At 6.3 degrees a basic model cell (hh mechanism but no other channels) fires a few action potentials when injected with 0.1nA of depolarizing current. The action potentials are abolished at 35 degrees, a result which is not consistent with our in vitro experiments on peripheral neurons. (We perform all wet experiments at 34-35 degrees.) At the latter temperature it takes an excessive stimulus (3nA!) to provoke a dodgy action potential. I realize the hh mechanism was derived from experiments on the squid giant axon (at much lower temperatures), but is there any hope for my model?]

Re: Fixed temperature -- custom initialization required?

Posted: Sat Oct 18, 2008 10:29 am
by ted
First, a general comment: celsius affects only those mechanisms whose source code specifications explicitly use celsius. For mechanisms specified with NMODL, this means that the ASSIGNED block must declare
celsius (degC)
and that some equation block (e.g. FUNCTION, PROCEDURE, DERIVATIVE, BREAKPOINT) contain an assignment statement whose right hand side involves celsius.

Next a comment about temperature effects on spikes: warming makes spikes smaller for two reasons. It speeds up gNa activation and inactivation, so depolarization produces briefer inward current and less net depolarization (dV = dq / C, where dq = total charge entry). It also speeds up gK activation, which diminishes the net depolarization that the Na current can produce (plot iNa and iK vs. t and you'll see that, even at 6.3 deg C, iK is only slightly delayed compared to iNa--indeed, unless you look very closely, their time courses seem to overlap almost completely).

The experiments from which the parameters of the Hodgkin-Huxley squid axon model were derived were performed on cold-adapted invertebrates in very cold sea water. That model is not going to generate fast spikes, and it will not produce robust spikes at warm temperatures. If you need fast spikes, or spikes that hold up at warm temperatures, you'll have to use mechanisms based on experiments on vertebrate neurons, preferably mammalian, at warm temperatures.

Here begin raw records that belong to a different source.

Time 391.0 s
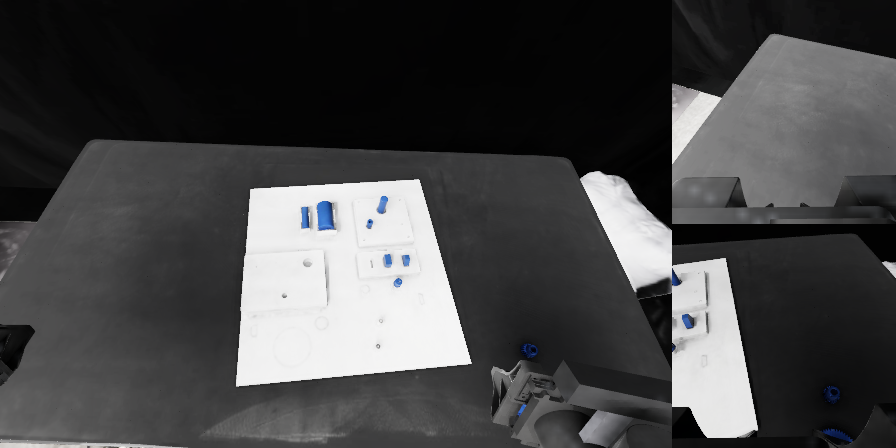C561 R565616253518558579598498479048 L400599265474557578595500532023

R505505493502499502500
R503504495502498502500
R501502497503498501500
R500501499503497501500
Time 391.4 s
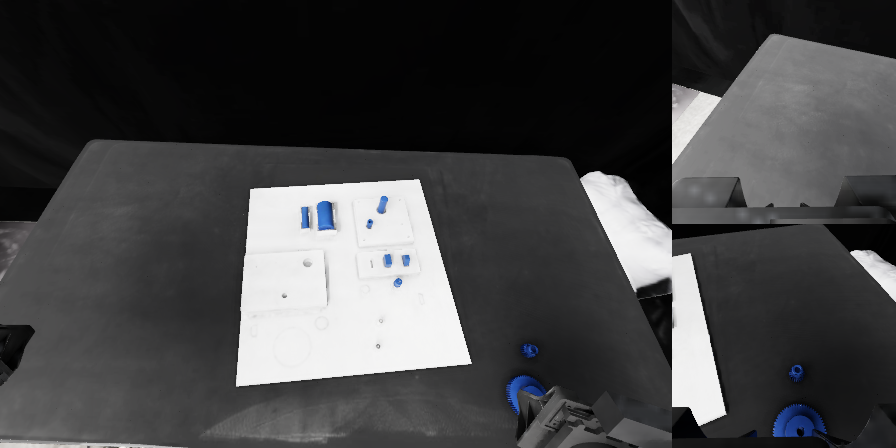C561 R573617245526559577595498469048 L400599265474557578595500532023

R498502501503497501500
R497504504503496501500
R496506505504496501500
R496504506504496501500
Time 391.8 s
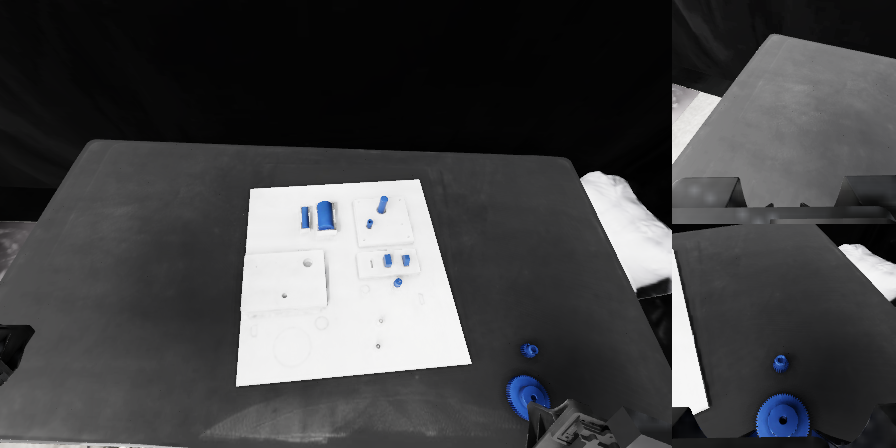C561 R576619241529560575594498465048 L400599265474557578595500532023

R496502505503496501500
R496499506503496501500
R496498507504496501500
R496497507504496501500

A caveat: there are very few studies of the effects of temperature on voltage-gated channels, and there is good reason to believe that their Q10s are not 3 (see
How to implement temperature dependent rates

Posted: Tue Oct 21, 2008 3:23 am
by kathryn
Given the number of vertebrate neurons included in the ModelDB database (a subset of which are presumably mammalian), I'm surprised my various web/literature/book/ModelDB searches have failed to find such a mechanism. I'm attempting to model a cell type in the enteric nervous system, which is -- unfortunately for me as a newcomer to NEURON -- always studied near 37 degrees Celsius.

I haven't given up just yet, because I'm not certain I know how to find the mechanism I need (if it exists). Any suggestions?

Modeling, if nothing else, is good at pointing out the gaps in our scientific data and knowledge.

Re: Fixed temperature -- custom initialization required?

Posted: Tue Oct 21, 2008 7:44 am
by ted
The weaknesses of any search strategy are its propensities to false positives and false negatives. Searching ModelDB for entries that contain both celsius and mod (i.e. enter
+celsius +mod
in the search field) is vulnerable to obvious false positives and false negatives (among the latter are all non-NEURON implementations that might have useful parameters, and everything that omits the keyword "celsius"). However, it's a start, and as of this moment it turns up 62 model entires, at least some of which look promising. As part of your screening before testing any code, it would be highly advisable to read at least the methods sections of the associated paper(s).